One of my favorite comedies is “Spies Like Us” starring Chevy Chase and Dan Aykroyd. In the 1985 spy parody, two low-level government workers Fitz-Hume (Chase) and Millbarge (Aykroyd) believe they are being deployed to Russia as spies for the United States but unwittingly serve as decoys for real spies engaged in trading nuclear secrets. Of course, worlds collide and Fitz-Hume and Millbarge are captured by Russians, interrogated for secrets they don’t possess and eventually meet the real U.S. spies, setting off a course of events that make for humorous observations on the absurdity of much of Cold War espionage.

So recently when I followed the serial media reporting of the Russian spy ring in the United States, I kept thinking: “Wow, this is so retro, so 1980s”. The captured ten sleeper agents who served in the relic KGB “Illegals Program” were a cast of characters: The unassuming Montclair New Jersey family, complete with soccer-mom and white-picket fence, placed here to infiltrate “policy circles” and share information on President Obama’s “intentions when he visits Russia”; the beautiful Russian socialite with newly released nude photos sending cryptic email messages on her laptop from a Starbucks in trendy Tribeca section of New York City and, the Yonkers New York based family who were respected community members assigned to find out CIA secrets.

To end the film, I mean, the “threat to national security”, the Russian agents are then swapped for imprisoned Western spies on a sun-filled tarmac in Vienna, Austria, a last ditch effort to preserve U.S.-Russian relations. You can’t write this stuff up.. Well, you can because espionage novels are filled with it. And so is our media coverage.

Its unfortunate the we still believe a series of embedded agents from a program that is a remnant of the KGB, the Soviet secret police (now called the SVR) represent what spying is. This old spy program costs the Russians alot and yield little, and is a less sophisticated version of a time long gone.

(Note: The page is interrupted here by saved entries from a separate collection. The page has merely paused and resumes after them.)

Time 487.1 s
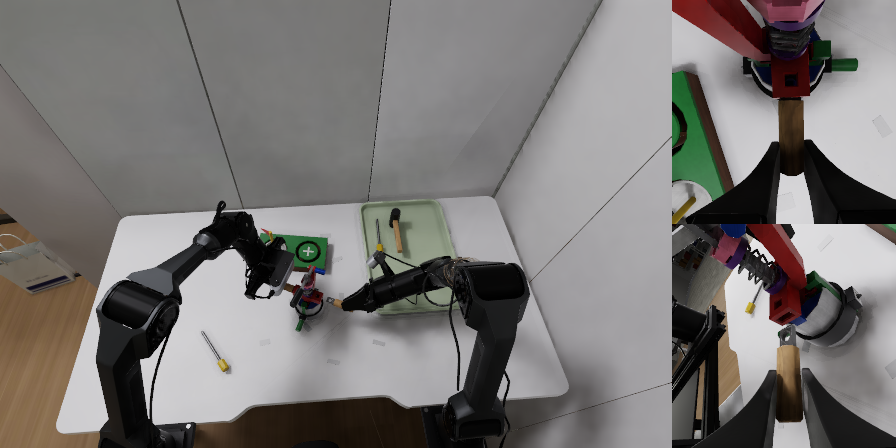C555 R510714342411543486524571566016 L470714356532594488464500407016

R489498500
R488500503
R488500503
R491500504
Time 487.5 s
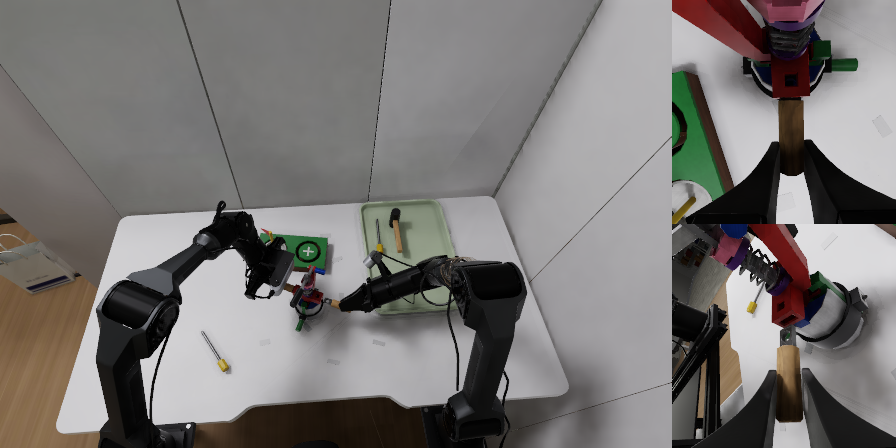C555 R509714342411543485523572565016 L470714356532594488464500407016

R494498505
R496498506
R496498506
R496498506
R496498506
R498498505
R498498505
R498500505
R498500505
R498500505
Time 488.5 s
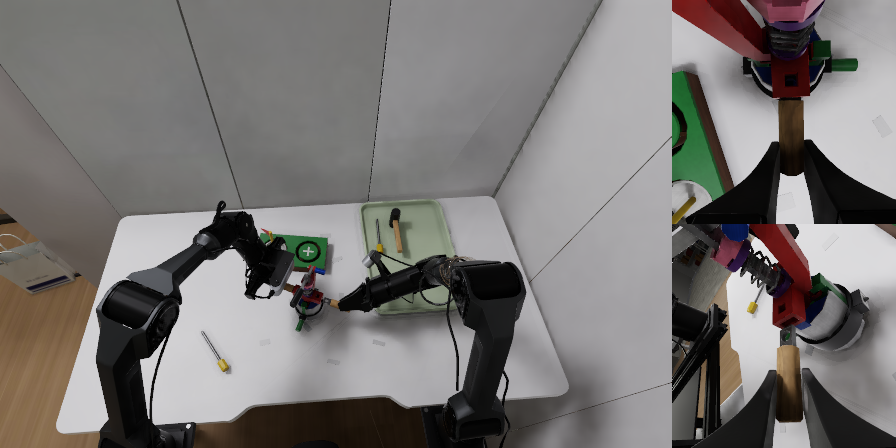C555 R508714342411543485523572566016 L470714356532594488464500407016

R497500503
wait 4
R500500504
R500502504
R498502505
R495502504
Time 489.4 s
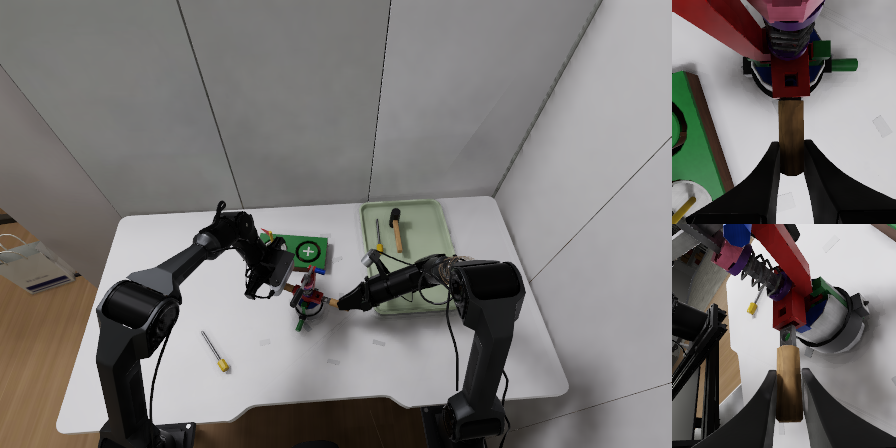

For every embedded spy who lives among us, there are thousands of others who are manipulating codes, hacking computer systems from home and abroad and accessing information that is private and supposedly secure. Cyberspying and cyberterrorism pose more of a concern, and are not as salacious as a spy ring.

Let us also not forget that under Patriot Act guidelines (started by President Bush after 9/11 and renewed by the Obama administration) even our government has more information on us, on our goings and comings, what we take out from the library, who we chat with on line, than what any embedded agent ever could garner from a conversation at a pee-wee soccer match.

So while we are now more distracted by catching the spies living in suburban cul-de-sacs, we are continuing to allow the erosion of much of our own civil liberties and privacy for the sake of national security. I do not subscribe to the notion that we have to sacrifice privacy for security, nor should any person who believes in freedom. And media-induced, sexy spy stories should not numb us to this reality.

Dr. Noel S. Anderson is Associate Professor of Political Science and Education at the City University of New York - Brooklyn College. His work focuses on urban politics, human development and education and comparative issues in public policy (U.S. and South Africa).